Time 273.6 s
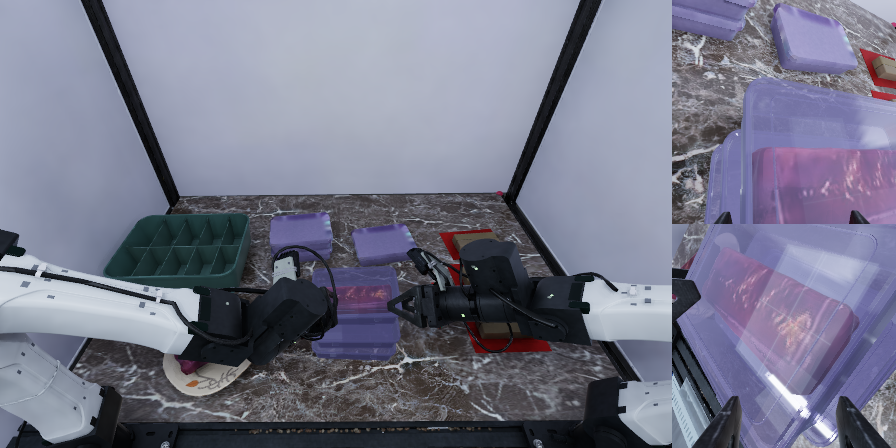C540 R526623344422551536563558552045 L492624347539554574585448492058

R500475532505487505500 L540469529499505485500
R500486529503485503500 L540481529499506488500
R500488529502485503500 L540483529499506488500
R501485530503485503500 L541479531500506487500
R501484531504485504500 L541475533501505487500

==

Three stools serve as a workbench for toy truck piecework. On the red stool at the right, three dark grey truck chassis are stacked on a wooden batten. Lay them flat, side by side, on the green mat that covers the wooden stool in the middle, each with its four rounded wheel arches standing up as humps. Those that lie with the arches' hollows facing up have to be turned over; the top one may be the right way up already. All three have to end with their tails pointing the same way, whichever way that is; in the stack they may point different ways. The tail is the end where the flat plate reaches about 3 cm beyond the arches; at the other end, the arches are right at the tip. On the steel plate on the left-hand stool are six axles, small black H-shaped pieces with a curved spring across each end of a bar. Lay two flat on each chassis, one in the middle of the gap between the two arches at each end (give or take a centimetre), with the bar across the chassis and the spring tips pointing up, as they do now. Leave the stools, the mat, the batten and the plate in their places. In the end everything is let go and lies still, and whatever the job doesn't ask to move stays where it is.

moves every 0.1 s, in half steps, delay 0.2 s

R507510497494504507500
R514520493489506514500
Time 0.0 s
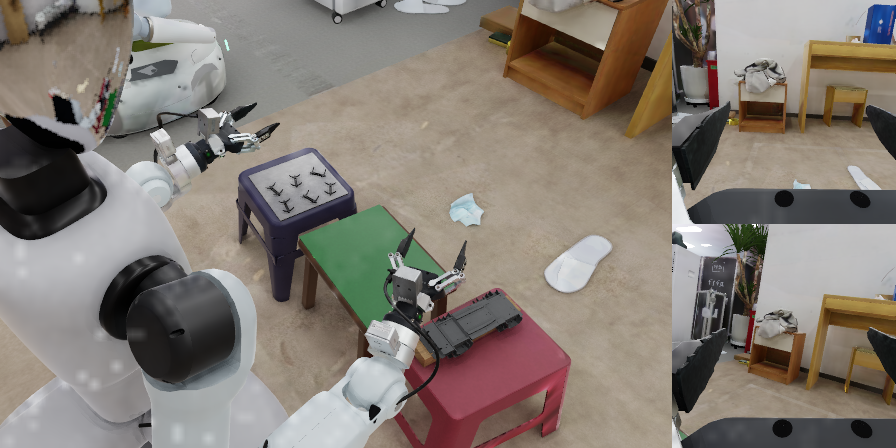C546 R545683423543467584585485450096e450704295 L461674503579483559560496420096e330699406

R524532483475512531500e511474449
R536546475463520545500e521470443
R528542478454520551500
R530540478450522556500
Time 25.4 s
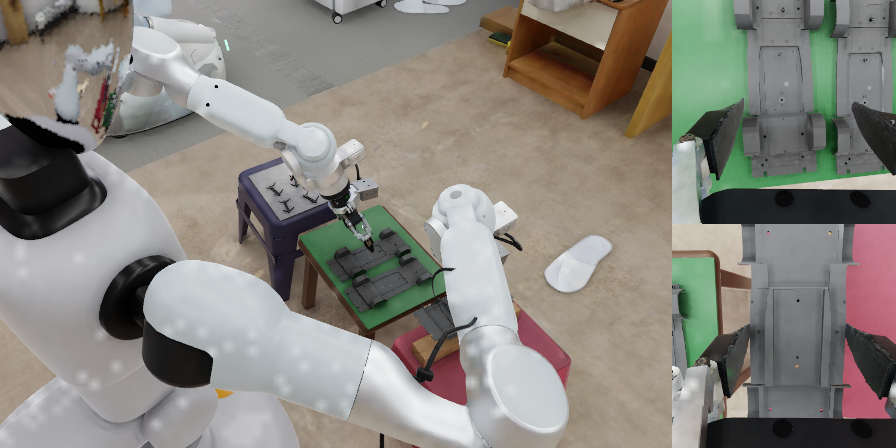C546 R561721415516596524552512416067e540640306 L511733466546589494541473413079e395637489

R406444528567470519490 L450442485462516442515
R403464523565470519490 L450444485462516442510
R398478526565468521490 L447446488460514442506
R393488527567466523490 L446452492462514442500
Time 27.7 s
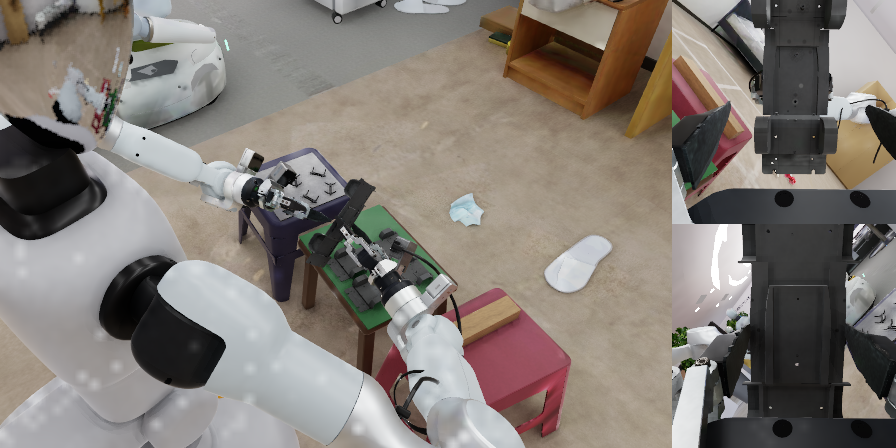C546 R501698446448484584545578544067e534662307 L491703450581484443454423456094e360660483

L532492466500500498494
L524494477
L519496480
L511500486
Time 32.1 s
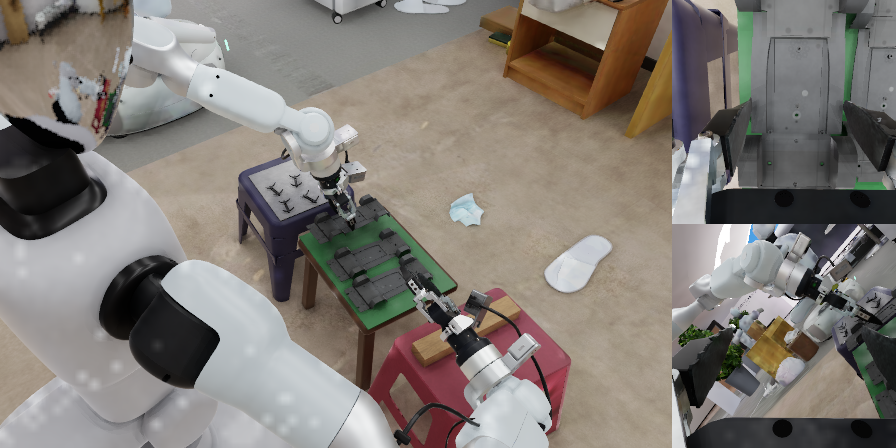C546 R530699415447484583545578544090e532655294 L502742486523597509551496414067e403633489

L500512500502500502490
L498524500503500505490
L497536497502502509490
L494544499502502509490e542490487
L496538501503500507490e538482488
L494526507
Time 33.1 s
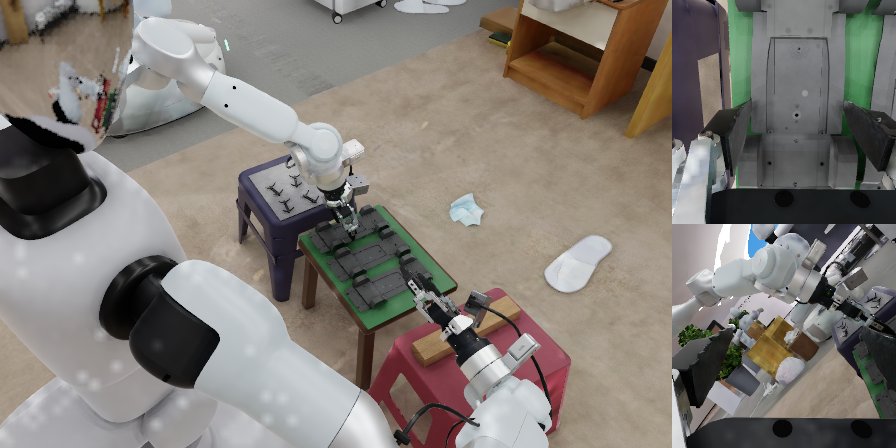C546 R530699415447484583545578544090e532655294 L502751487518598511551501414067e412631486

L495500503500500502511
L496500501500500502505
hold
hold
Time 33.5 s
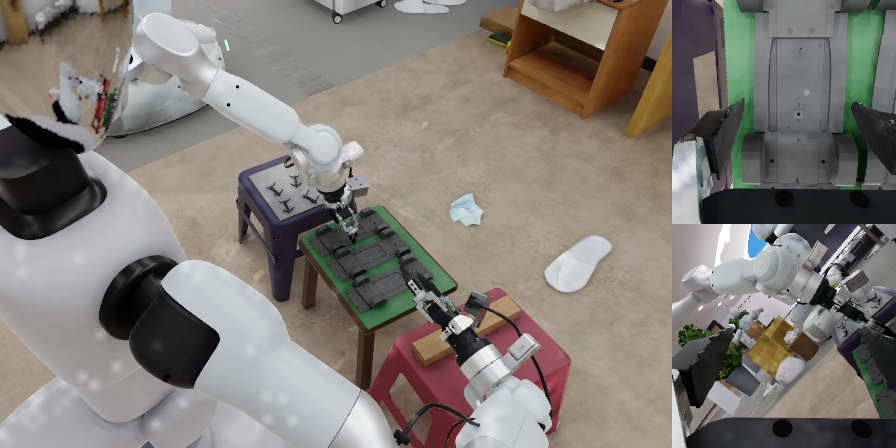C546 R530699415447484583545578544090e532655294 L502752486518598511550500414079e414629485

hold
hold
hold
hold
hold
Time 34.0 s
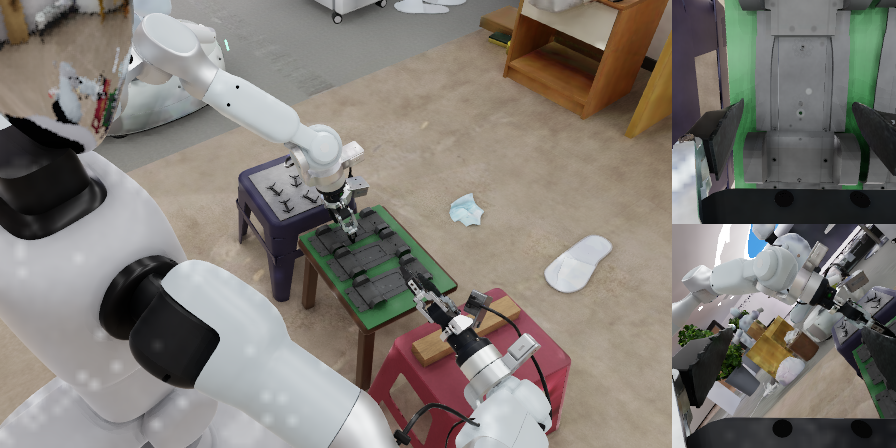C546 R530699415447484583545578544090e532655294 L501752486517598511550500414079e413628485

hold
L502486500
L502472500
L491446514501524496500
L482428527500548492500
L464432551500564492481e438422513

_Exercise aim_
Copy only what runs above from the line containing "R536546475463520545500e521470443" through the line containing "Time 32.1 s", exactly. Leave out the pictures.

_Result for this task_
R536546475463520545500e521470443
R528542478454520551500
R530540478450522556500
Time 25.4 s
C546 R561721415516596524552512416067e540640306 L511733466546589494541473413079e395637489

R406444528567470519490 L450442485462516442515
R403464523565470519490 L450444485462516442510
R398478526565468521490 L447446488460514442506
R393488527567466523490 L446452492462514442500
Time 27.7 s
C546 R501698446448484584545578544067e534662307 L491703450581484443454423456094e360660483

L532492466500500498494
L524494477
L519496480
L511500486
Time 32.1 s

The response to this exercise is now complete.